Susskind, who called Alabama’s override system “very arbitrary,” said Delaware as a whole rarely imposes the death penalty, and Florida has since added strict rules and regulations that make override possible only in cases where a judge finds the jury’s verdict unreasonable.
Bailey said judicial override is still favorably viewed in some legal circles, but among the lawyers who come to the University’s clinic, it can be a source of devastation.
“The lawyer introduces the defendant to them in such a way that they can have mercy on this defendant,” she said. “And then to have this snatched away by a judge who doesn’t even have the courtesy to say why – when these 12 members of the community, randomly selected, show up and they’re willing to have mercy. It’s crushing for the lawyers.”
Other trends can also be reflected in judicial override figures.

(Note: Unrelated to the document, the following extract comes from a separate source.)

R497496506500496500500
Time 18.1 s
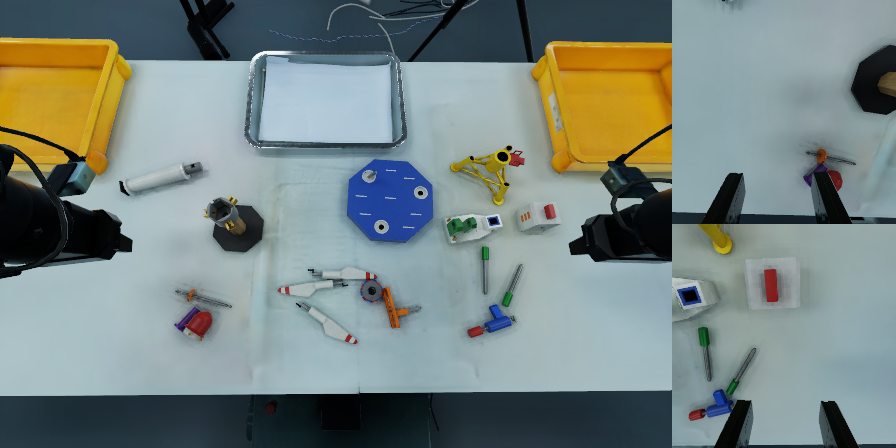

Susskind said there are signs of race bias, and the EJI report said 92 percent of overrides passed down by elected judges overturn a life sentence and impose the death penalty.
Bailey said this stems from the impression of judges who use the death penalty as being “tough on crime” a favorable image come election time.
However, she said the judicial override system reflects not just on judges but those who elect them.
“Nobody wants to be involved in a capital murder case,” she said. “It’s not a question of wanting to be involved in the system. It’s the fact that the system exists and it reflects on each and every person in the state of Alabama.”
Bailey and Susskind said the only fixes will come from the legislative and judicial systems, but that hasn’t stopped UA students or Sotomayor from voicing their opinions.
Andrew Grace, director of Documenting Justice at the University and co-teacher of “Anatomy of a Trial,” a class that deals with capital punishment, said he has had arguments with friends who insisted the override system could not exist as he described.
“This is a really hard concept for people to wrap their minds around,” Grace said. “I think there’s a real sobering moment when people say, ‘How is that even possible?’”
Grace helped two of his students make a documentary on judicial override and said documentaries can be a tool for helping people who might not otherwise be able to fully investigate a topic.
“Most people don’t ever sit on a death penalty case. Most people don’t have any interaction with the capital justice system at all,” Grace said. “I think a documentary is a really powerful tool to talk about the way things are and the way things should be.”
Bailey encouraged students to vote and take ownership of their surroundings.
“This is your justice system. This is not the department of corrections or some judge that’s executing people. This is the state of Alabama that’s executing people,” she said. “Whenever you’re talking about the criminal justice system, you’re talking about your state. We have to ask ourselves, ‘Is this the kind of state we want to live in? Is that what we expect from our state?’”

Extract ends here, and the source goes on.